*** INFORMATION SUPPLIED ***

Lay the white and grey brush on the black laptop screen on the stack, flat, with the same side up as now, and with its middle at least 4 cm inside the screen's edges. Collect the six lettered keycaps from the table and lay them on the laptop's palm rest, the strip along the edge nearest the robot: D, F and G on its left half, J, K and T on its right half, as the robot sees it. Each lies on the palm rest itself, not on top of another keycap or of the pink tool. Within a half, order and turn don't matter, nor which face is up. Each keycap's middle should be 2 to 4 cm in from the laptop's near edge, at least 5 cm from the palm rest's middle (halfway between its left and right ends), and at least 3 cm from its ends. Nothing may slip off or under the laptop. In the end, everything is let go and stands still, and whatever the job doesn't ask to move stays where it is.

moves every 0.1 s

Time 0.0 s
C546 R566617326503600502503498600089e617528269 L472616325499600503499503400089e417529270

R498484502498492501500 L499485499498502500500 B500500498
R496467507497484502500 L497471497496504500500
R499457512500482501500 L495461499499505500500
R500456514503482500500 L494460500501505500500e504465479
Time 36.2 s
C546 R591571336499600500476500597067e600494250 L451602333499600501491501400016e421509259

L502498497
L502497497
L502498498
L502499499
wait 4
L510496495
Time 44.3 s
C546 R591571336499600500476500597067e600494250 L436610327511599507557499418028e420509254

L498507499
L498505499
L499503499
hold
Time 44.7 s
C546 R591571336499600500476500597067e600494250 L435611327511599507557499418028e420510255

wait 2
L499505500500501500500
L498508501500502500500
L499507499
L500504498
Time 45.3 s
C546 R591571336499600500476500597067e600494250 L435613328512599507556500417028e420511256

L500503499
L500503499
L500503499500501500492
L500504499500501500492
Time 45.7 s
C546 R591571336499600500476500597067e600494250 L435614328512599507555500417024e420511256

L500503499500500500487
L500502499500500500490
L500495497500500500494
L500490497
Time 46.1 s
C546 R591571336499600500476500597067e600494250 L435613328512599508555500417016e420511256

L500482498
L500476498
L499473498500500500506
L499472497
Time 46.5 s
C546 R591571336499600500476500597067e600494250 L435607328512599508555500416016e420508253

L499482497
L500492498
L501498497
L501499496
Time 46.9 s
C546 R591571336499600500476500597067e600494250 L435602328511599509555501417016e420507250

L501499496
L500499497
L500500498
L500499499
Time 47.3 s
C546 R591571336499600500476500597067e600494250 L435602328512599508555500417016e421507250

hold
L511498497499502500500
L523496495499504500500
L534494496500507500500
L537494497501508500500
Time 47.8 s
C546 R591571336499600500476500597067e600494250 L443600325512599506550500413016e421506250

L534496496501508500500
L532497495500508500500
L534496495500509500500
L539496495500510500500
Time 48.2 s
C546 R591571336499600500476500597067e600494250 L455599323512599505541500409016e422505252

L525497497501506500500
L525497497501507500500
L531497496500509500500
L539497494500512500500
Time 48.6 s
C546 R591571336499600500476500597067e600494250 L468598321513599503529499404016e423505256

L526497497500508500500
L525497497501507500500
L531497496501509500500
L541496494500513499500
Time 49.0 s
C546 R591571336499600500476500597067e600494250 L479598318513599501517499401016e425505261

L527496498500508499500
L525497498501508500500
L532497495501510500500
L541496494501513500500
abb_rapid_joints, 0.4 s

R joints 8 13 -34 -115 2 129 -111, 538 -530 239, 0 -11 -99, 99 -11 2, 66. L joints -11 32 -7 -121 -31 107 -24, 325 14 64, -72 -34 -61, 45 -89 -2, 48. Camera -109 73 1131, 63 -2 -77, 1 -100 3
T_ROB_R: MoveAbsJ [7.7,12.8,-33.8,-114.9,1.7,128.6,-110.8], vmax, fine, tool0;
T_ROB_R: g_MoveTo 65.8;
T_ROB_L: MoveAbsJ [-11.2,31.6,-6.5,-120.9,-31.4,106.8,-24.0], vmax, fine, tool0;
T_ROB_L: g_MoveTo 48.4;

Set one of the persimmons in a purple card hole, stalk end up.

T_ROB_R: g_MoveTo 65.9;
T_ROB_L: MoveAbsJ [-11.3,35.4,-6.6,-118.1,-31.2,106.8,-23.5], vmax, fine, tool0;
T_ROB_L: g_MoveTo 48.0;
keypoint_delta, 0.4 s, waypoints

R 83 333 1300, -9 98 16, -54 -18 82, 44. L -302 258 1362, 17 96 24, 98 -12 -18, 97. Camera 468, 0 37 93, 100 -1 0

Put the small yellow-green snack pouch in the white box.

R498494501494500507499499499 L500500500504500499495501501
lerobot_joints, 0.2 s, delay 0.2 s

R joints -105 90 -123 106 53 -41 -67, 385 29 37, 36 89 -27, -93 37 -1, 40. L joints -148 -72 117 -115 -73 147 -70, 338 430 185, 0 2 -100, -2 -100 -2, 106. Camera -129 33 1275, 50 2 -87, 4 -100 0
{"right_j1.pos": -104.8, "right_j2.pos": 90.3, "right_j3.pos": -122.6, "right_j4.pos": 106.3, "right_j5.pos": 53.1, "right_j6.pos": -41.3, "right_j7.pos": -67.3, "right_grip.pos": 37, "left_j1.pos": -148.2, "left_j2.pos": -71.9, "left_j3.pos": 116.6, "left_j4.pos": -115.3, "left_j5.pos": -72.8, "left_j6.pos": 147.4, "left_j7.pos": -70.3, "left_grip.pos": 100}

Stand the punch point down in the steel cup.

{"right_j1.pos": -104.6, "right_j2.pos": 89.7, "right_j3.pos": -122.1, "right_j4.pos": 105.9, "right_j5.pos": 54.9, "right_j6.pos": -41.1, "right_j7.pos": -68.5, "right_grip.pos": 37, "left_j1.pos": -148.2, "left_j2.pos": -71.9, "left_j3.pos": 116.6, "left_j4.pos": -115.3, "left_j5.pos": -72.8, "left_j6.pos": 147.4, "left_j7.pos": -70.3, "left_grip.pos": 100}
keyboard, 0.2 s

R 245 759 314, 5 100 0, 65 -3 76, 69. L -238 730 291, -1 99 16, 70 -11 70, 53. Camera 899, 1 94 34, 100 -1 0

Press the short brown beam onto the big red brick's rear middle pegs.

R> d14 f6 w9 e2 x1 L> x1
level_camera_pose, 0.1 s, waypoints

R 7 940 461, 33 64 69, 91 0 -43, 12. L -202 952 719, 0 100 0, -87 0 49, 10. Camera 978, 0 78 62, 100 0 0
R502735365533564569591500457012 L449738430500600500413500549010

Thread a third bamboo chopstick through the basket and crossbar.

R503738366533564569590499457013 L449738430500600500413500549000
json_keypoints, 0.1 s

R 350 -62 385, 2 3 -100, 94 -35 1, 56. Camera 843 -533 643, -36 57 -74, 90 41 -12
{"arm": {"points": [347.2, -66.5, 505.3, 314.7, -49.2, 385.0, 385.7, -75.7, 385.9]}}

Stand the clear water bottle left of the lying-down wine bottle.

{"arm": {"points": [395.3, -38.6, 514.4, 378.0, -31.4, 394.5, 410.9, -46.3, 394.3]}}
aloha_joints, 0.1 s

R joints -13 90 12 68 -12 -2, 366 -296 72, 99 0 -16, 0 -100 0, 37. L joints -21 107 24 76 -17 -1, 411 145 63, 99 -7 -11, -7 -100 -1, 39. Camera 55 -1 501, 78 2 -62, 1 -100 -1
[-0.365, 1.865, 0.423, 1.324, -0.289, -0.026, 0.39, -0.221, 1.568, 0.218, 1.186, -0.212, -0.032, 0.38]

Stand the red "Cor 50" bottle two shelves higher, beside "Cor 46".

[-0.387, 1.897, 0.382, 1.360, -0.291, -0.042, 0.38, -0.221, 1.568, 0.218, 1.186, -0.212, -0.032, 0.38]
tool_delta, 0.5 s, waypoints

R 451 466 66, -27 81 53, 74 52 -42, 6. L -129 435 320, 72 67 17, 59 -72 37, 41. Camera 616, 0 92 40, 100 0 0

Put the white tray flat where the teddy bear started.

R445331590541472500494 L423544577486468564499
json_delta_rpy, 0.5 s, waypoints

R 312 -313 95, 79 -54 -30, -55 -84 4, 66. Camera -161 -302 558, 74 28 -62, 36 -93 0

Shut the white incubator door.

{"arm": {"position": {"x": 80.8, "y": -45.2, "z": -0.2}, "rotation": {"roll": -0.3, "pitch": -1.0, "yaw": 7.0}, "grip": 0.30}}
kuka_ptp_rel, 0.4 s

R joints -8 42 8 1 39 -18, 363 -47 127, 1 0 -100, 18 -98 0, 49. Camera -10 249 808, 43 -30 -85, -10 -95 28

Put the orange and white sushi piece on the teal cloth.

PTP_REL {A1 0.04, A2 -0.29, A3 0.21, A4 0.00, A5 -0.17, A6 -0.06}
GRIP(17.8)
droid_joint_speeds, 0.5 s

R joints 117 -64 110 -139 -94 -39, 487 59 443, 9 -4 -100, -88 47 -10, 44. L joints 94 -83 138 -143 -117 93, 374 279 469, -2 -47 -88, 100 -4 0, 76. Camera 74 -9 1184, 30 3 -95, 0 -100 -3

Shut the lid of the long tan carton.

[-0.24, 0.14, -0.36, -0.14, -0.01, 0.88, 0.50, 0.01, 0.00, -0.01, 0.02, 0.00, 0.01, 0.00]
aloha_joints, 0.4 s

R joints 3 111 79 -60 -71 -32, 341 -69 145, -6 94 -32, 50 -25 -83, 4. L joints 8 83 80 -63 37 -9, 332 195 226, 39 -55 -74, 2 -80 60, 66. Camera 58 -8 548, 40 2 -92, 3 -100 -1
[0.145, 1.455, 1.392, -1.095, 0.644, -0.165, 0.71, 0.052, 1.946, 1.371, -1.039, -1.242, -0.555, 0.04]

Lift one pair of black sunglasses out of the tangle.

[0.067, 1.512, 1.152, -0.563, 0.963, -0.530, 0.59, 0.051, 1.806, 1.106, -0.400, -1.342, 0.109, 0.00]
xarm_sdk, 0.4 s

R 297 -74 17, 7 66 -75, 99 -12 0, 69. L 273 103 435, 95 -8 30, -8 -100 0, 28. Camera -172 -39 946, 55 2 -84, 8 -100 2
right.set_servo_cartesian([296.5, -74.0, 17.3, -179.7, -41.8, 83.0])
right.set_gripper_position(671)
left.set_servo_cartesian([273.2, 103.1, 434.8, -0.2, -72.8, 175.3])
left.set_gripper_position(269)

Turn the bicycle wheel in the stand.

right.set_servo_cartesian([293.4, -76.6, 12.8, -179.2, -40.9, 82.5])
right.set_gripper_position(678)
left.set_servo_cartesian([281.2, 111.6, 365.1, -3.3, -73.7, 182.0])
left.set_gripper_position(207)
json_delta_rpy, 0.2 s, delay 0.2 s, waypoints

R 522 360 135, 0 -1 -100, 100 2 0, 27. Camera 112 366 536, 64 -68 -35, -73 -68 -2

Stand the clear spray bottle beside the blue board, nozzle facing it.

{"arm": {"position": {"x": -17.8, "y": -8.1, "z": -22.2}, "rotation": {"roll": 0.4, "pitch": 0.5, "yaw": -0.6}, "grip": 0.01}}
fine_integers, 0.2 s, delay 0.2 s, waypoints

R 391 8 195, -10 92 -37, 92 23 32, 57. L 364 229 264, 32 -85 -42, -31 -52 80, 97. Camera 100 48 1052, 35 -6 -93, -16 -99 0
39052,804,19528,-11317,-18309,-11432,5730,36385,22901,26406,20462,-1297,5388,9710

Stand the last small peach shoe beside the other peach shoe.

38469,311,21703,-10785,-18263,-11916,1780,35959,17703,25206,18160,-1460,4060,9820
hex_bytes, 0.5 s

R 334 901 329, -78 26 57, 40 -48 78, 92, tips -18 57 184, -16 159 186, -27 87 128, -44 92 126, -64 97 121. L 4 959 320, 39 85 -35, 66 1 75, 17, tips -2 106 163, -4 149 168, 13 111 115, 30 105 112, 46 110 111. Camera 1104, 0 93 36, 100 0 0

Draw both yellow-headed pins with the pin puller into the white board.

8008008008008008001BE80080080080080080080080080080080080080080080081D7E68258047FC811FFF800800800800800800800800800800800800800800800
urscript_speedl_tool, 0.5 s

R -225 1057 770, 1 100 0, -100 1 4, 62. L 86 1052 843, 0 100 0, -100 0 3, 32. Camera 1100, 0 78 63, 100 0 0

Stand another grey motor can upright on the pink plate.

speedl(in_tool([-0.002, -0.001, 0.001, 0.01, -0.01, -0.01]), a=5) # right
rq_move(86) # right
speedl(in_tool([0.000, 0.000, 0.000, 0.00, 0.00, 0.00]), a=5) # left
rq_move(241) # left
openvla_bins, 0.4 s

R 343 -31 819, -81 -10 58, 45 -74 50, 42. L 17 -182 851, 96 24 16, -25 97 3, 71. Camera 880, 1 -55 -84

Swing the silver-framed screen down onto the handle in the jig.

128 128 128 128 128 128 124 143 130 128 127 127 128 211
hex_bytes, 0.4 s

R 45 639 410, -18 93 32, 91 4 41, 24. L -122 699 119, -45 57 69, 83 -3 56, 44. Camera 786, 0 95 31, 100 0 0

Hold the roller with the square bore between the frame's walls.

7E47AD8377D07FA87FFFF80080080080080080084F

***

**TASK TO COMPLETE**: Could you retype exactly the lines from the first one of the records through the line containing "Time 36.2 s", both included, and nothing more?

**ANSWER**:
Lay the white and grey brush on the black laptop screen on the stack, flat, with the same side up as now, and with its middle at least 4 cm inside the screen's edges. Collect the six lettered keycaps from the table and lay them on the laptop's palm rest, the strip along the edge nearest the robot: D, F and G on its left half, J, K and T on its right half, as the robot sees it. Each lies on the palm rest itself, not on top of another keycap or of the pink tool. Within a half, order and turn don't matter, nor which face is up. Each keycap's middle should be 2 to 4 cm in from the laptop's near edge, at least 5 cm from the palm rest's middle (halfway between its left and right ends), and at least 3 cm from its ends. Nothing may slip off or under the laptop. In the end, everything is let go and stands still, and whatever the job doesn't ask to move stays where it is.

moves every 0.1 s

Time 0.0 s
C546 R566617326503600502503498600089e617528269 L472616325499600503499503400089e417529270

R498484502498492501500 L499485499498502500500 B500500498
R496467507497484502500 L497471497496504500500
R499457512500482501500 L495461499499505500500
R500456514503482500500 L494460500501505500500e504465479
Time 36.2 s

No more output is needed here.